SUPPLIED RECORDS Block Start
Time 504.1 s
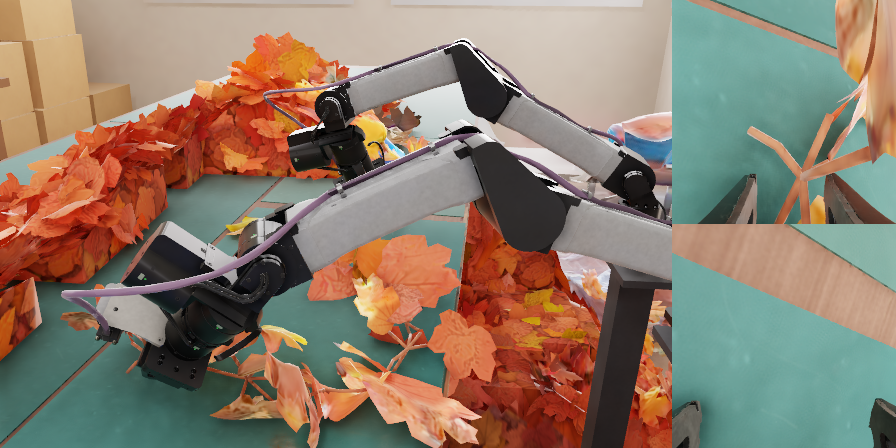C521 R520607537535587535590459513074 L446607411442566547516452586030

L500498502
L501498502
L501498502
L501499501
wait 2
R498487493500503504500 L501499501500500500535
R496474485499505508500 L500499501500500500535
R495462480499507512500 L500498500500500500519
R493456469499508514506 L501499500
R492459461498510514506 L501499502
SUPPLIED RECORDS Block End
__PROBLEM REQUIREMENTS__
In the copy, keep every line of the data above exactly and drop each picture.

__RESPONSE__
Time 504.1 s
C521 R520607537535587535590459513074 L446607411442566547516452586030

L500498502
L501498502
L501498502
L501499501
wait 2
R498487493500503504500 L501499501500500500535
R496474485499505508500 L500499501500500500535
R495462480499507512500 L500498500500500500519
R493456469499508514506 L501499500
R492459461498510514506 L501499502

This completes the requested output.